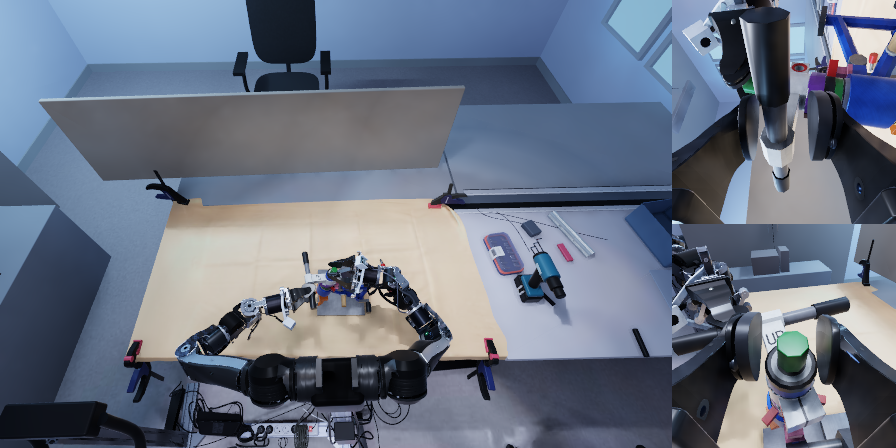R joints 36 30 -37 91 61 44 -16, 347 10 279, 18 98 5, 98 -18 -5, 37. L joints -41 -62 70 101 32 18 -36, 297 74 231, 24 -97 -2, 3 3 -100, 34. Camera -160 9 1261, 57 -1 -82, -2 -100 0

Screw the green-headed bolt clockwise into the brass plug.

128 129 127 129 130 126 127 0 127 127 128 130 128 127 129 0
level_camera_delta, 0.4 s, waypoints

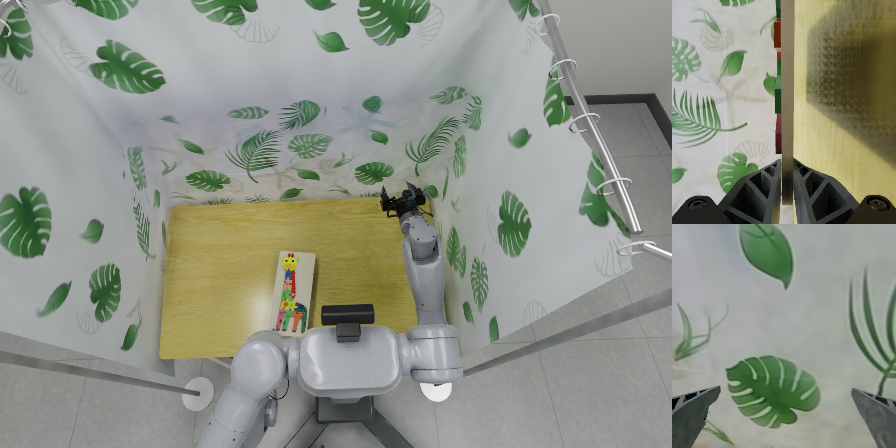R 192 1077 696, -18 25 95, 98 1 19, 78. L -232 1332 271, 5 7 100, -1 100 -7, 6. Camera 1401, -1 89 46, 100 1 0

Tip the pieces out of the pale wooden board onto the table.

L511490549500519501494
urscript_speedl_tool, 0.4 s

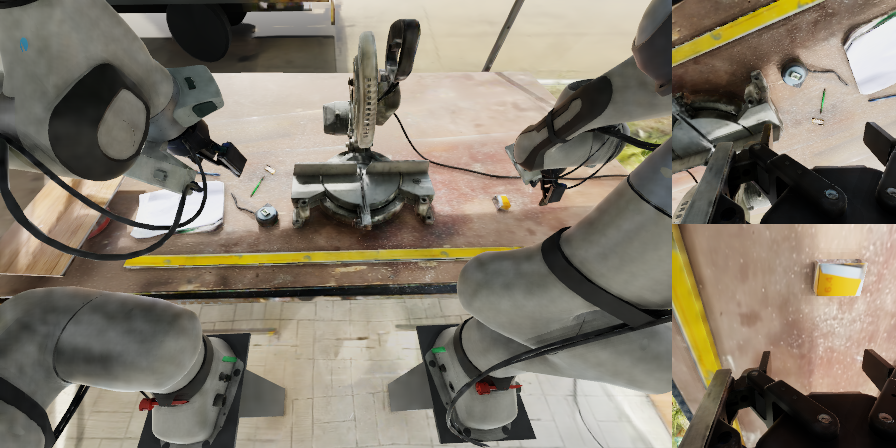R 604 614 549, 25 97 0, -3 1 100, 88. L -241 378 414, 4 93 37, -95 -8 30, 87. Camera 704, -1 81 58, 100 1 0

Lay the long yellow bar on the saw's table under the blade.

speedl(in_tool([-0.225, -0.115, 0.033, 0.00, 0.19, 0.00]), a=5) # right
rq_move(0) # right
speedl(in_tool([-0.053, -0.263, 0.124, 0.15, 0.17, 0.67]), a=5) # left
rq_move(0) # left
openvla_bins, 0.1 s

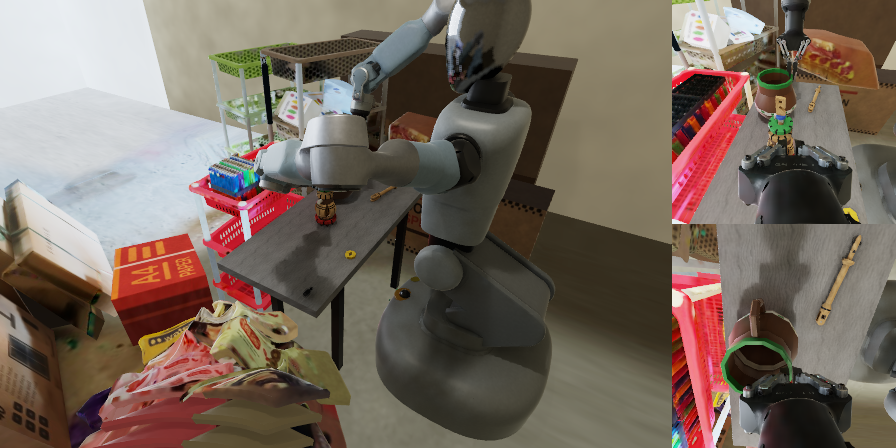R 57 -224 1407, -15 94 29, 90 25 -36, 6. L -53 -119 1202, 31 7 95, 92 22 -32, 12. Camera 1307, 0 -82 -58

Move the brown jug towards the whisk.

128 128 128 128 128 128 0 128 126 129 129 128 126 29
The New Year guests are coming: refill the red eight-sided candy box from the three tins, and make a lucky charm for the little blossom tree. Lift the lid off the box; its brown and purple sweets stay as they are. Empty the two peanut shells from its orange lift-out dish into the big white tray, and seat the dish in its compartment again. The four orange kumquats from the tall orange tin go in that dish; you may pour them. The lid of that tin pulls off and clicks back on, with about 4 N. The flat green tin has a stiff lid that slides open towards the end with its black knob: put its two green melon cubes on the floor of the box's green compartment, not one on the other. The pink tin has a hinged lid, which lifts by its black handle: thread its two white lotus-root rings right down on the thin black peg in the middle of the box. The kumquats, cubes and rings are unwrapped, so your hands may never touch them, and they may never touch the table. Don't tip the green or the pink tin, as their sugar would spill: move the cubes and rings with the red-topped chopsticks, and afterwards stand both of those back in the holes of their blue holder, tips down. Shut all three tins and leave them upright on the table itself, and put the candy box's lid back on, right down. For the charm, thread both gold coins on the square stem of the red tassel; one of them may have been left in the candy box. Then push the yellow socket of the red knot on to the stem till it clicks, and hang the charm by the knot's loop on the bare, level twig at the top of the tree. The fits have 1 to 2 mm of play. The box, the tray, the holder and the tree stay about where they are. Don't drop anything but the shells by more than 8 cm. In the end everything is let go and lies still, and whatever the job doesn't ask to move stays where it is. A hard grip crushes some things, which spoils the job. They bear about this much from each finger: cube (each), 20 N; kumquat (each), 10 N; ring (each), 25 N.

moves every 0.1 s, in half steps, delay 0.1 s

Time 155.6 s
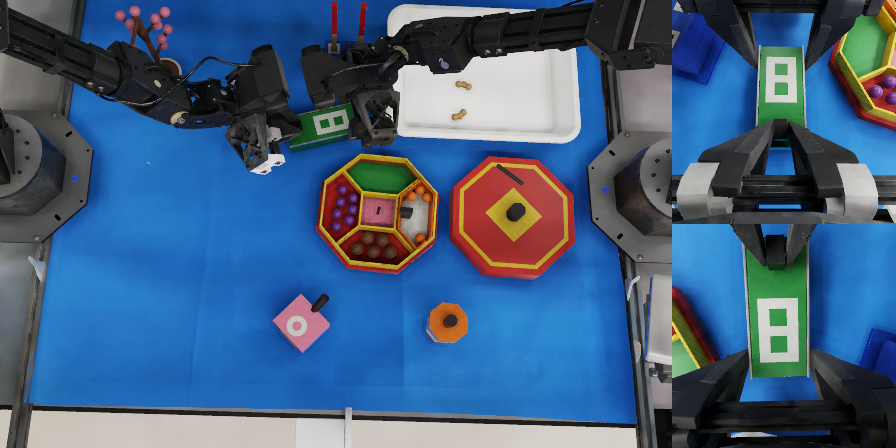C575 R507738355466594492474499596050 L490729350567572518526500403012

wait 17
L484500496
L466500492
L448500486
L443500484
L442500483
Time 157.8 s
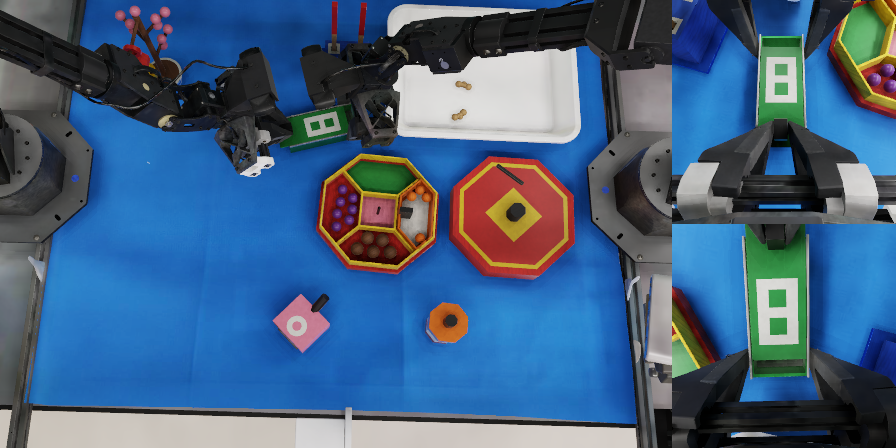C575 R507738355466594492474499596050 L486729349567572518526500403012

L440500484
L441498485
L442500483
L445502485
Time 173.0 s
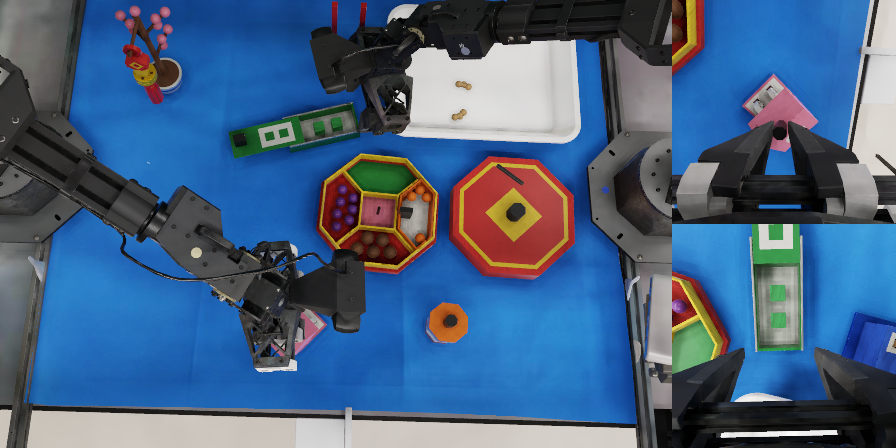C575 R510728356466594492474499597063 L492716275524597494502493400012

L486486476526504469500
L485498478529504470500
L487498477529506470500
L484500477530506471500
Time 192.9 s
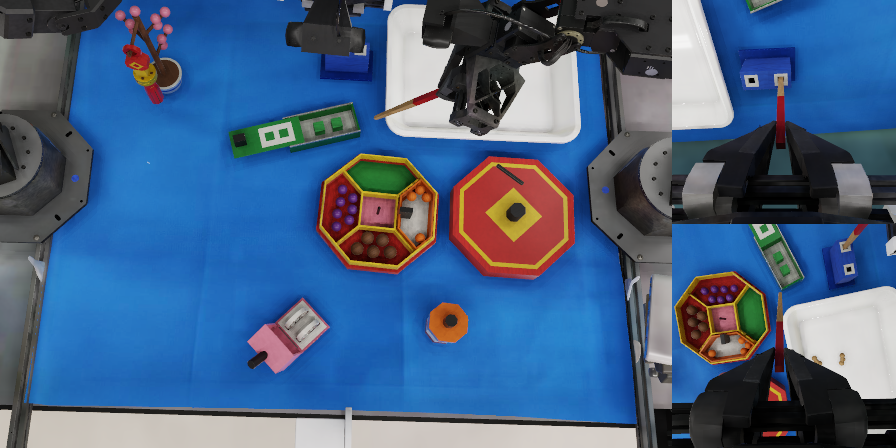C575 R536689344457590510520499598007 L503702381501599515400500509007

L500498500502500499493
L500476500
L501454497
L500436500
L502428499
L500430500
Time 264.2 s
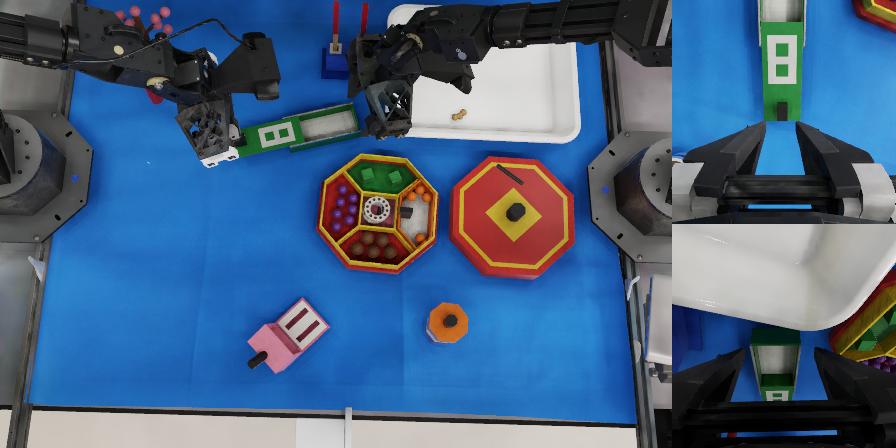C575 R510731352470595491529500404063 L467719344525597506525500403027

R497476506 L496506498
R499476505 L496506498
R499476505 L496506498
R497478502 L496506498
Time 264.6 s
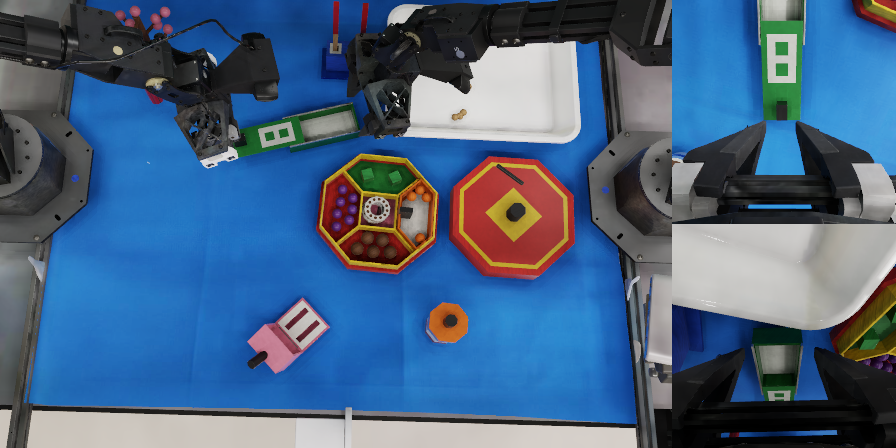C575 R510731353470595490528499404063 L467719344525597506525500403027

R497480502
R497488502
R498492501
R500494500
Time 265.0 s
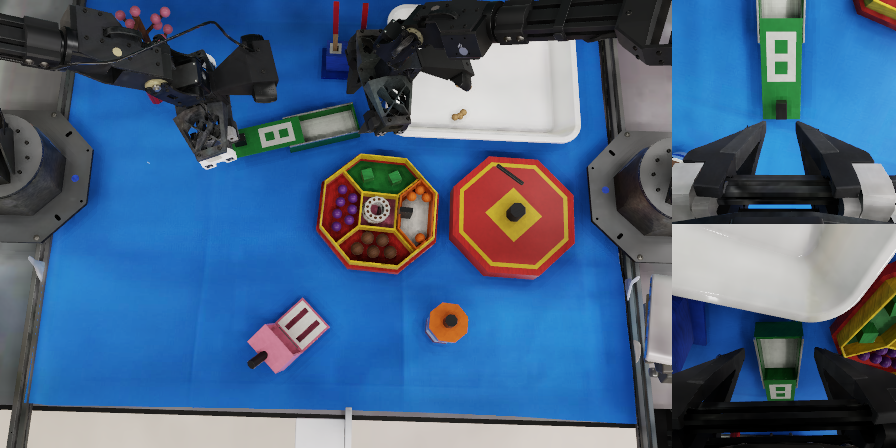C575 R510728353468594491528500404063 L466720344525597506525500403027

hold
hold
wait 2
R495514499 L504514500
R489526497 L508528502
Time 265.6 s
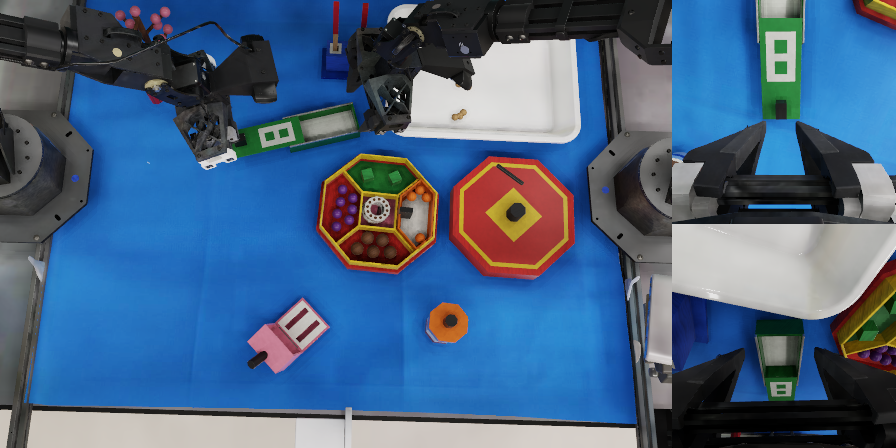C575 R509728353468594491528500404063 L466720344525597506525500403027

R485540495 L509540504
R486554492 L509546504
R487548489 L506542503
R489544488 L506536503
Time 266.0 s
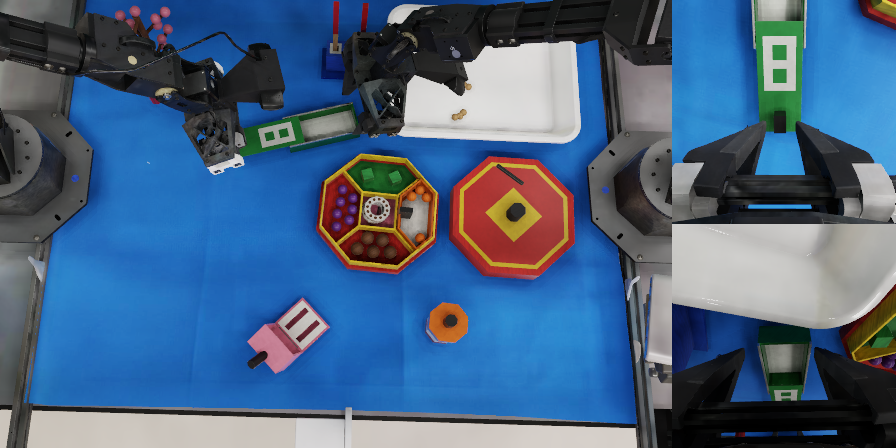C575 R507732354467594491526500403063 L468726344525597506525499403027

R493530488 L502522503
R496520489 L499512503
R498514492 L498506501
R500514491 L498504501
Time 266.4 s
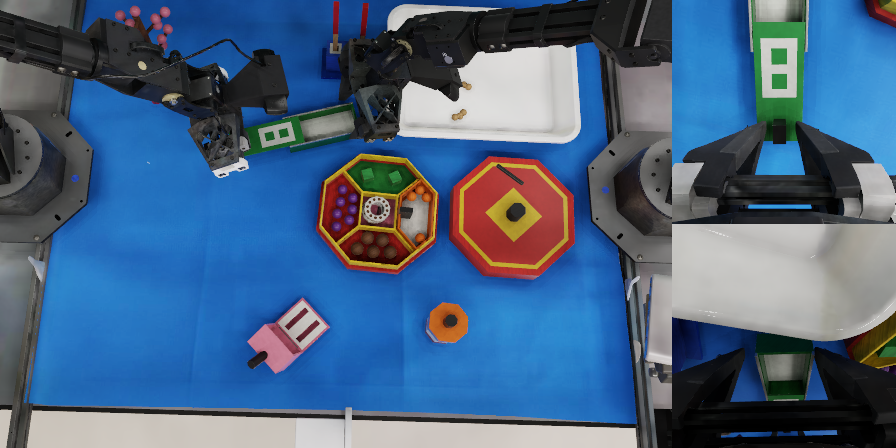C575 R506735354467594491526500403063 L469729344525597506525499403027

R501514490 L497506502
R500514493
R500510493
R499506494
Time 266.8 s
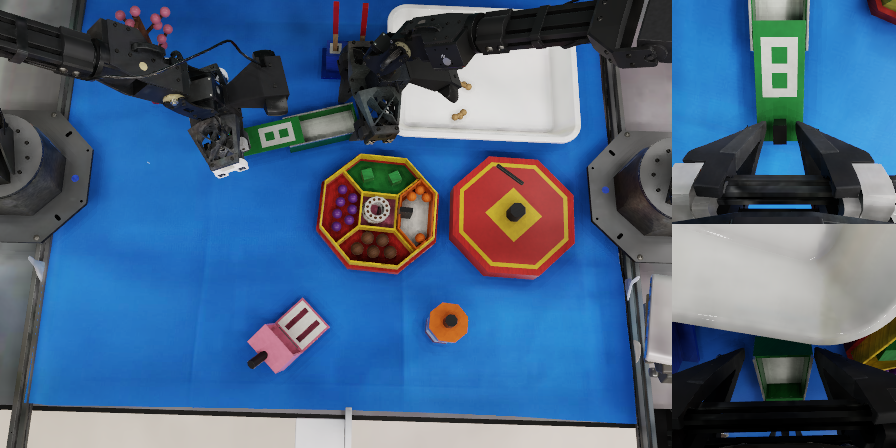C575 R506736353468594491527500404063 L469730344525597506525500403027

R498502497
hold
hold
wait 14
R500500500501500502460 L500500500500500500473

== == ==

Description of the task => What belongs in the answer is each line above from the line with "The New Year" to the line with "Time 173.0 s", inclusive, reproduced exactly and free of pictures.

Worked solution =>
The New Year guests are coming: refill the red eight-sided candy box from the three tins, and make a lucky charm for the little blossom tree. Lift the lid off the box; its brown and purple sweets stay as they are. Empty the two peanut shells from its orange lift-out dish into the big white tray, and seat the dish in its compartment again. The four orange kumquats from the tall orange tin go in that dish; you may pour them. The lid of that tin pulls off and clicks back on, with about 4 N. The flat green tin has a stiff lid that slides open towards the end with its black knob: put its two green melon cubes on the floor of the box's green compartment, not one on the other. The pink tin has a hinged lid, which lifts by its black handle: thread its two white lotus-root rings right down on the thin black peg in the middle of the box. The kumquats, cubes and rings are unwrapped, so your hands may never touch them, and they may never touch the table. Don't tip the green or the pink tin, as their sugar would spill: move the cubes and rings with the red-topped chopsticks, and afterwards stand both of those back in the holes of their blue holder, tips down. Shut all three tins and leave them upright on the table itself, and put the candy box's lid back on, right down. For the charm, thread both gold coins on the square stem of the red tassel; one of them may have been left in the candy box. Then push the yellow socket of the red knot on to the stem till it clicks, and hang the charm by the knot's loop on the bare, level twig at the top of the tree. The fits have 1 to 2 mm of play. The box, the tray, the holder and the tree stay about where they are. Don't drop anything but the shells by more than 8 cm. In the end everything is let go and lies still, and whatever the job doesn't ask to move stays where it is. A hard grip crushes some things, which spoils the job. They bear about this much from each finger: cube (each), 20 N; kumquat (each), 10 N; ring (each), 25 N.

moves every 0.1 s, in half steps, delay 0.1 s

Time 155.6 s
C575 R507738355466594492474499596050 L490729350567572518526500403012

wait 17
L484500496
L466500492
L448500486
L443500484
L442500483
Time 157.8 s
C575 R507738355466594492474499596050 L486729349567572518526500403012

L440500484
L441498485
L442500483
L445502485
Time 173.0 s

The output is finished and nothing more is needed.